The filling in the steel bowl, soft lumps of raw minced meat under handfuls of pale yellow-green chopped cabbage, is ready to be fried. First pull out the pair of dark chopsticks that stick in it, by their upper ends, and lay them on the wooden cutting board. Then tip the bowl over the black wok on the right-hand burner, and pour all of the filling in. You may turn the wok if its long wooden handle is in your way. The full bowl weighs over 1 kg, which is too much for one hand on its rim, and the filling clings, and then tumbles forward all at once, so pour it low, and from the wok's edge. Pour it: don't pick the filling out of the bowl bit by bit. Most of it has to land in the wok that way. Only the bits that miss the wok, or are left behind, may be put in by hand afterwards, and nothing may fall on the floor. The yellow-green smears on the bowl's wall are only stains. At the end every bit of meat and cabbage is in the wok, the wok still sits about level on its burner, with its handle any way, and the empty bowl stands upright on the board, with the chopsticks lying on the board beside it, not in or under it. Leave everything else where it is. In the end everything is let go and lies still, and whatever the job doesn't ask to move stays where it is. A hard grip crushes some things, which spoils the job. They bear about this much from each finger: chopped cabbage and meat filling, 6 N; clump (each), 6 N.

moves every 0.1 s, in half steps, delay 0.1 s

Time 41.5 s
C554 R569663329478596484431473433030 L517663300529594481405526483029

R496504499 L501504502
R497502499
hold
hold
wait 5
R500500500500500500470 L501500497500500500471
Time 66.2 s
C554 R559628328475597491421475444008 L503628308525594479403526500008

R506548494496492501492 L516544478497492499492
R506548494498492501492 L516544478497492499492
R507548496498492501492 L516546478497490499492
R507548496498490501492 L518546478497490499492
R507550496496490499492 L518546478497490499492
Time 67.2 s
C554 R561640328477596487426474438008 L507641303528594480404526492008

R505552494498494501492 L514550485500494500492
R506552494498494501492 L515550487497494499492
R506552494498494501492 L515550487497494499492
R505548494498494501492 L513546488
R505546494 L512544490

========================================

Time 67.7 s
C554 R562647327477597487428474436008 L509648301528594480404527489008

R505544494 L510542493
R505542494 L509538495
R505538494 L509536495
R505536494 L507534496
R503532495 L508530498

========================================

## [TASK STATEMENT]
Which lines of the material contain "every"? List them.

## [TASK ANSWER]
The filling in the steel bowl, soft lumps of raw minced meat under handfuls of pale yellow-green chopped cabbage, is ready to be fried. First pull out the pair of dark chopsticks that stick in it, by their upper ends, and lay them on the wooden cutting board. Then tip the bowl over the black wok on the right-hand burner, and pour all of the filling in. You may turn the wok if its long wooden handle is in your way. The full bowl weighs over 1 kg, which is too much for one hand on its rim, and the filling clings, and then tumbles forward all at once, so pour it low, and from the wok's edge. Pour it: don't pick the filling out of the bowl bit by bit. Most of it has to land in the wok that way. Only the bits that miss the wok, or are left behind, may be put in by hand afterwards, and nothing may fall on the floor. The yellow-green smears on the bowl's wall are only stains. At the end every bit of meat and cabbage is in the wok, the wok still sits about level on its burner, with its handle any way, and the empty bowl stands upright on the board, with the chopsticks lying on the board beside it, not in or under it. Leave everything else where it is. In the end everything is let go and lies still, and whatever the job doesn't ask to move stays where it is. A hard grip crushes some things, which spoils the job. They bear about this much from each finger: chopped cabbage and meat filling, 6 N; clump (each), 6 N.
moves every 0.1 s, in half steps, delay 0.1 s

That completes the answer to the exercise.